I giudici hanno infine considerato che la violazione dell’art. 7 non costituiva una violazione minima, il che significava che l’obiettivo ricercato dal paragrafo 241b) avrebbe potuto essere raggiunto, in larga misura, senza prevedere un divieto generale, ma consentendo, di fatto, ad alcuni soggetti di ricorrere all’aiuto di un medico per morire. Nello specifico, la Cour ha ricordato che la prova presentata in prima istanza indicava che un regime permissivo che comportasse garanzie adeguatamente concepite ed applicate poteva proteggere le persone vulnerabili contro gli abusi e gli errori (par. 105).
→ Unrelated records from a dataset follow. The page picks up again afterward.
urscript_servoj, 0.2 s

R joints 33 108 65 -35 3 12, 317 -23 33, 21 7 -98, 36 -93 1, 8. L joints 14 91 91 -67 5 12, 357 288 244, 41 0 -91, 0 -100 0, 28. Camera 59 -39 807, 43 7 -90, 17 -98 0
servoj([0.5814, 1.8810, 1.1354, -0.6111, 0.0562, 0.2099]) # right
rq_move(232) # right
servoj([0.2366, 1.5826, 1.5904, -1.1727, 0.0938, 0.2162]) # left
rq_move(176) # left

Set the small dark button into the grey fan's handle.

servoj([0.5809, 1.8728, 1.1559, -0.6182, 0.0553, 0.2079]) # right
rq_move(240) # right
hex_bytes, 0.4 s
Infine, avendo concluso per la violazione

dell’art. 7, i giudici hanno precisato che non vi era bisogno di esaminare se sussistesse una violazione dell’art. 15.
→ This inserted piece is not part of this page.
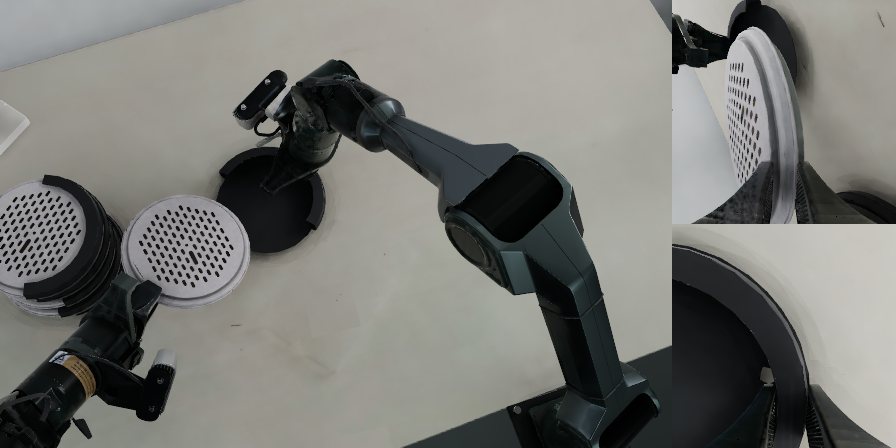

La Corte ha, quindi, dichiarato che il paragrafo 241b) e l’art. 14 del c.c. nulli, nella parte in cui vietavano l’aiuto del medico per morire alle persone adulte, capaci, che intendevano chiaramente mettere fine ai propri giorni e che erano affette da problemi di salute gravi e incurabili (…) che causassero loro sofferenze persistenti e insopportabili” (par. 127).

Di fronte alle preoccupazioni espresse da alcune parti intervenute nel giudizio, in merito alla possibile violazione della libertà di coscienza e di religione dei medici, protetto dal paragrafo 2a) della Carta, nel caso in cui dovessero essere forzati ad aiutare qualcuno a morire, la Cour ha precisato che nulla, nella dichiarazione di incostituzionalità, costringeva i medici ad aiutare un paziente a morire, sottolineando, altresì, la necessità di conciliare i diritti garantiti dalla

Charte ai pazienti e ai medici. Infine, ha sospeso per dodici mesi (quindi, fino al 6

febbraio 2016) gli effetti della declaratoria di incostituzionalità, al fine di dare ai governi federale e provinciali il tempo di adottare le misure legislative necessarie.

In data 15 gennaio 2016, la medesima Corte ha accettato la richiesta di proroga della sospensione per altri quattro mesi: entro il 6 giugno 2016, i governi dovevano adottare le misure necessarie per attuare la decisione della Cour.